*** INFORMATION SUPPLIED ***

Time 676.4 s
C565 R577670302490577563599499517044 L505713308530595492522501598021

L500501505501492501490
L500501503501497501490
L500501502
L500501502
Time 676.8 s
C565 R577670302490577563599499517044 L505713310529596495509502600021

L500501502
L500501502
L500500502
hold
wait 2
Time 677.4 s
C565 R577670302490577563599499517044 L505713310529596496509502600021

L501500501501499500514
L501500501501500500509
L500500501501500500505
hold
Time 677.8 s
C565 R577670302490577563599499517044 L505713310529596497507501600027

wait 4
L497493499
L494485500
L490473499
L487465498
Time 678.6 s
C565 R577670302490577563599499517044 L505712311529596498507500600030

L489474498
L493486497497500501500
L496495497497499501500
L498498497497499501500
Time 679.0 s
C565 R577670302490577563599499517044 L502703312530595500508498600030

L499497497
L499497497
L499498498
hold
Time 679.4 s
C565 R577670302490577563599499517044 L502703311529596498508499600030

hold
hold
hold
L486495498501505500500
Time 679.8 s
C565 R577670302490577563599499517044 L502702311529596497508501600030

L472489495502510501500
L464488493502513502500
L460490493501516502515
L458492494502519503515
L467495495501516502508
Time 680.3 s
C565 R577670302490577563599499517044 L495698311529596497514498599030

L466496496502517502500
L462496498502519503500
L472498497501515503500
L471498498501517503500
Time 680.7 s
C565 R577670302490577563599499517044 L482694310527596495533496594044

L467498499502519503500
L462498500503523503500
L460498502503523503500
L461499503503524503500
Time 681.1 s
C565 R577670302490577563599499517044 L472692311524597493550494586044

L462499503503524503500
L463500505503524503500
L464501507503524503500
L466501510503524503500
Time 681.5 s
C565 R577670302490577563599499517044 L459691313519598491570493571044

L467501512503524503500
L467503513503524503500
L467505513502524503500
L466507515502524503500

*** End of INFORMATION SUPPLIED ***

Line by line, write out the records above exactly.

Time 676.4 s
C565 R577670302490577563599499517044 L505713308530595492522501598021

L500501505501492501490
L500501503501497501490
L500501502
L500501502
Time 676.8 s
C565 R577670302490577563599499517044 L505713310529596495509502600021

L500501502
L500501502
L500500502
hold
wait 2
Time 677.4 s
C565 R577670302490577563599499517044 L505713310529596496509502600021

L501500501501499500514
L501500501501500500509
L500500501501500500505
hold
Time 677.8 s
C565 R577670302490577563599499517044 L505713310529596497507501600027

wait 4
L497493499
L494485500
L490473499
L487465498
Time 678.6 s
C565 R577670302490577563599499517044 L505712311529596498507500600030

L489474498
L493486497497500501500
L496495497497499501500
L498498497497499501500
Time 679.0 s
C565 R577670302490577563599499517044 L502703312530595500508498600030

L499497497
L499497497
L499498498
hold
Time 679.4 s
C565 R577670302490577563599499517044 L502703311529596498508499600030

hold
hold
hold
L486495498501505500500
Time 679.8 s
C565 R577670302490577563599499517044 L502702311529596497508501600030

L472489495502510501500
L464488493502513502500
L460490493501516502515
L458492494502519503515
L467495495501516502508
Time 680.3 s
C565 R577670302490577563599499517044 L495698311529596497514498599030

L466496496502517502500
L462496498502519503500
L472498497501515503500
L471498498501517503500
Time 680.7 s
C565 R577670302490577563599499517044 L482694310527596495533496594044

L467498499502519503500
L462498500503523503500
L460498502503523503500
L461499503503524503500
Time 681.1 s
C565 R577670302490577563599499517044 L472692311524597493550494586044

L462499503503524503500
L463500505503524503500
L464501507503524503500
L466501510503524503500
Time 681.5 s
C565 R577670302490577563599499517044 L459691313519598491570493571044

L467501512503524503500
L467503513503524503500
L467505513502524503500
L466507515502524503500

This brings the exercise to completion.